A votação estava marcada para esta quarta-feira, dia 30 de novembro. Todavia, para meu espanto, evitando a manifestação popular, a lei foi sancionada no próprio dia 29, terça-feira.

Entenda a lei nº 13.364/2016

Esta Lei, eleva o rodeio, a vaquejada, bem como as respectivas expressões artístico-culturais, à condição de manifestações da cultura nacional e de patrimônio cultural imaterial. É isto que está escrito no artigo primeiro da lei.

Já o artigo terceiro da mesma lei, mostra quais são as práticas, que agora, são consideradas patrimônio cultural imaterial:

I – montarias;  II – provas de laço; III – apartação; IV – bulldog; V – provas de rédeas; VI – provas dos Três Tambores, Team Penning e Work Penning; VII – paleteadas; e VIII – outras provas típicas, tais como Queima do Alho e concurso do berrante, bem como apresentações folclóricas e de músicas de raiz.

Vou explicar uma a uma.

I – montarias: Nesta prova o peão deve conseguir ficar o mais tempo possível em cima de um cavalo ou touro. O animal parece enlouquecido, pulando. Ele não parece, ele está enlouquecido com as amarras feitas em seu corpo. São diversas técnicas que podem ser utilizadas para causar este comportamento no animal. A mais branda e tranquila, é amarrar um sedém, uma espécie de corda, na virilha do animal. Antes de sair de entrar na arena, este sedém é apertado, comprimindo a circulação e causando injúrias no animal, para que ele pule mais e o espetáculo seja mais divertido.

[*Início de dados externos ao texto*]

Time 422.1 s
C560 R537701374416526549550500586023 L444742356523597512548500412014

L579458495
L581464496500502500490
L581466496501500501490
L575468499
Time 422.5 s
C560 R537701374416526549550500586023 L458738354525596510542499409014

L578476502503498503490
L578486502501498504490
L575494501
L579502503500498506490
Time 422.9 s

II – provas do laço: A mais comum nas vaquejadas, consiste em um ou dois vaqueiros montados em seus cavalo, laçarem um boi e alinhá-lo entre dois cavalos, em menor tempo possível. Esta prova tem diversas modalidades, uma delas substitui o boi por bezerro. O Tribunal de Justiça de São Paulo (TJ-SP) proibiu a realização de provas de laço e de vaquejadas em Barretos (SP), onde é realizada a maior Festa do Peão da América Latina. Esta prova não era realizada no município, devido a uma lei municipal promulgada em 2010. A assessoria da Festa do Peão de Barretos esclareceu que desde 2006 não são realizadas provas de laço no evento.

III – apartação: A prova de apartação ou Team Penning é uma prova equestre, na qual se coloca o cavalo contra uma rês. Neste momento, cavalo e cavaleiro devem apartar um único boi para fora do rebanho sem atrapalhar os outros animais. O boi escolhido é levado até o centro da arena. Neste momento, o cavaleiro solta as rédeas dando liberdade ao cavalo para que este demonstre toda sua habilidade e inteligência ao controlar o boi, com velocidade e equilíbrio. O juiz leva em conta a coragem, atenção e habilidade do cavalo em impedir que o boi retorne ao rebanho.

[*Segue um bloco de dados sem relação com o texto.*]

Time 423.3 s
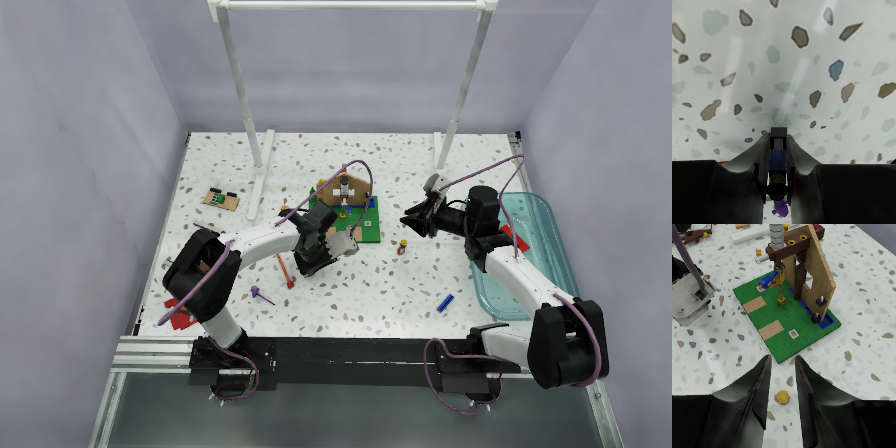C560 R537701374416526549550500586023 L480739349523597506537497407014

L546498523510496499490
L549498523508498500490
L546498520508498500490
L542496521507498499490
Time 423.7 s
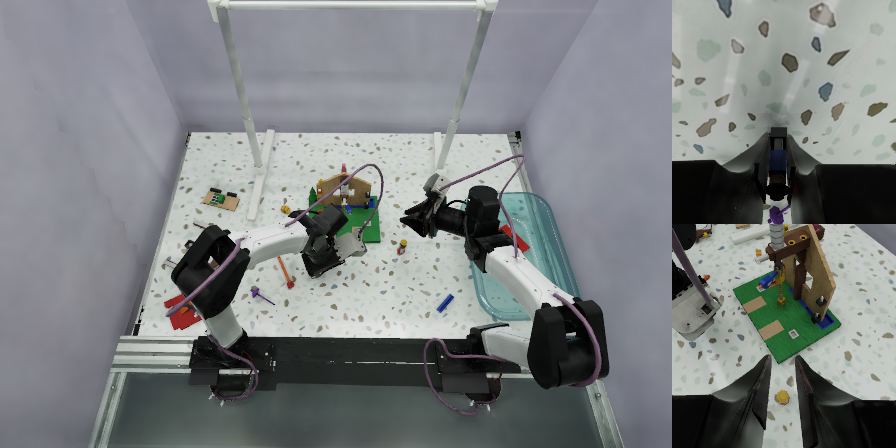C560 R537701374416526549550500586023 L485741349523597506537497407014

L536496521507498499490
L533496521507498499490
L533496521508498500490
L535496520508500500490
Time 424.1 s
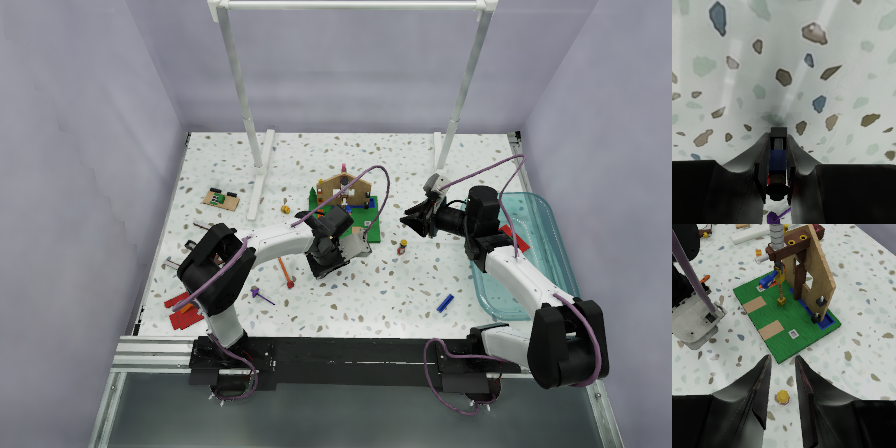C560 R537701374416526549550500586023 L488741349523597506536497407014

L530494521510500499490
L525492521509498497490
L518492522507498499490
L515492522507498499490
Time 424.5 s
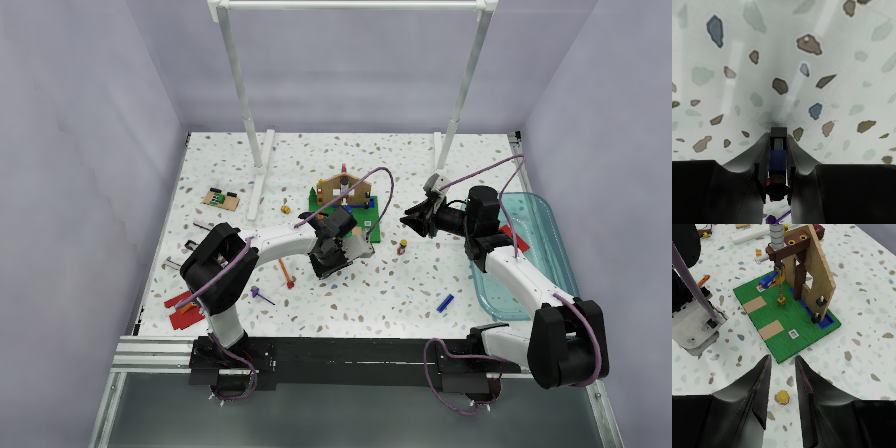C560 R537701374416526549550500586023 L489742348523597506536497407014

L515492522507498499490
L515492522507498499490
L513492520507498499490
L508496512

IV – bulldog: Até a manhã do dia 30 de novembro, era vetada da Festa do Peão de Barretos a prova denominada bulldog – em que o peão pula de cima do cavalo em movimento e tenta derrubar o bezerro no menor tempo possível. A modalidade estava suspensa desde 2011, após a morte de um animal.

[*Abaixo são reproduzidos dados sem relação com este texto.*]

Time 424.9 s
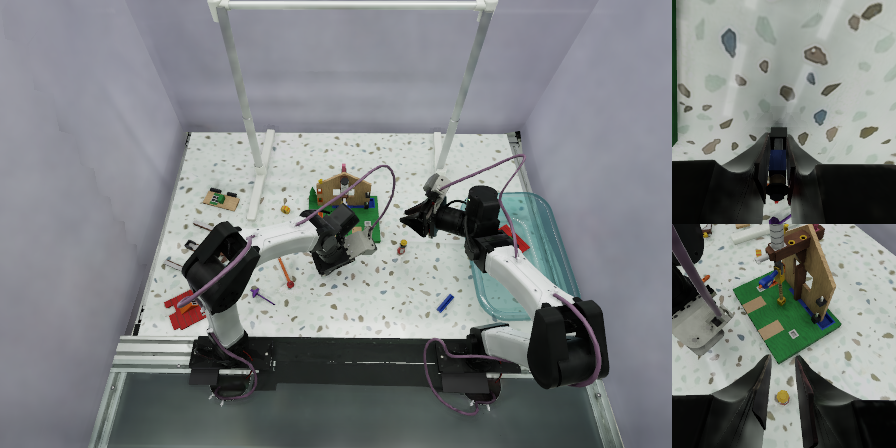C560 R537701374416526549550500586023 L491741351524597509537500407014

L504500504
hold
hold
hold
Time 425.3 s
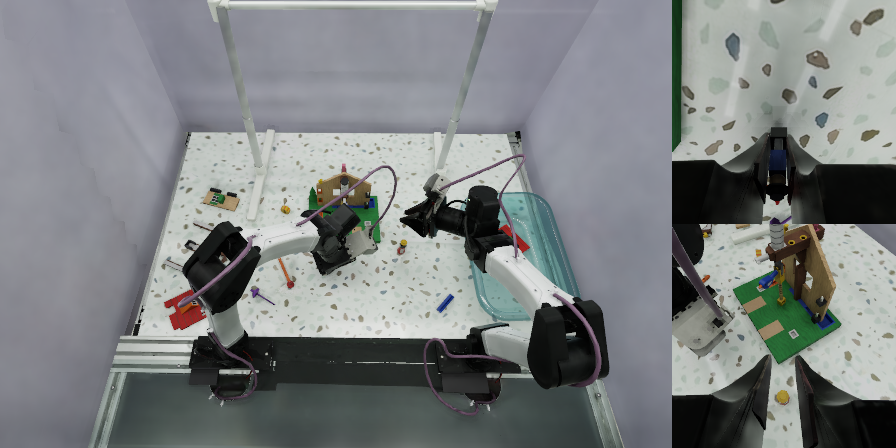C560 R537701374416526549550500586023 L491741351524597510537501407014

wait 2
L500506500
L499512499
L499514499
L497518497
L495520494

V – provas de rédeas: Rédeas é a modalidade de Hipismo Western, na qual o cavalo recebe adestramento básico. É uma modalidade fundamentada no adestramento clássico, porém, com dinamismo. Na prova de rédeas são avaliadas as habilidades de um típico cavalo de fazenda. Nela, os competidores devem executar pelo menos 8 manobras aprovadas pela NRHA (National Reining Horse Association).

VI – provas dos três tambores: A Prova consiste em contornar Três Tambores em menor espaço de tempo possível.

VII – paleteadas: Dois cavaleiros encurralam um bezerro entre seus dois cavalos, impedindo-o de correr. Quando isto acontece, um dos cavaleiros se atira do cavalo, derruba o animal (gado) e procura imobilizá-lo maneando suas patas.

VIII – queima do alho: Tradição da culinária típica das comitivas de peões de boiadeiro e virou uma das principais atrações da Festa do Peão de Boiadeiro de Barretos. O cardápio é composto de arroz carreteiro, feijão gordo, paçoca de carne e churrasco.

Com a palavra, a veterinária

A veterinária Vania Plaza Nunes, diretora do Fórum Nacional de Defesa e Proteção Animal, em entrevista ao site do Senado, diz ser impossível a prática da vaquejada sem sofrimento. Ela ressaltou que os animais são puxados pela cauda, que é uma continuação da coluna vertebral dos bois.

“Essa tração, somada às quedas podem causar diferentes lesões, entre as quais luxações, fraturas e derrames sanguíneos que não são observados na hora da prova, mas aparecem depois. Outro dano comum é o rompimento de vísceras”, explicou a veterinária.

O Conselho Federal de Medicina Veterinária já se pronunciou absolutamente contra as práticas de vaquejada e rodeio, devido à intrínseca relação com maus-tratos aos animais.

Uma hipótese

Foto: Rogério Sá/Agência Senado

Foto: Rogério Sá/Agência Senado

A ativista da causa animal, Luisa Mell, esteve presente na audiência pública, ocorrida no dia 29 de novembro e lamentou o número reduzido de senadores no debate. Para ela, o fato de os autores da proposta não se preocuparem em comparecer é um sinal de que querem aprovar o texto a qualquer custo. A ativista afirmou que grande parte dos defensores da vaquejada recebeu doações de empresas ligadas a práticas contra os animais. Ela disse que tem uma lista dessas doações.

A questão financeira vai bem mais além. Só a festa do Peão de Barretos de 2015, estima-se, que na região, tenha movimentado cerca de R$ 200 milhões na economia. Para se ter uma ideia da grandiosidade e do impacto econômico do evento no setor turístico, os visitantes chegam a desembolsar aproximadamente R$ 1 milhão, em itens temáticos nas lojas do evento.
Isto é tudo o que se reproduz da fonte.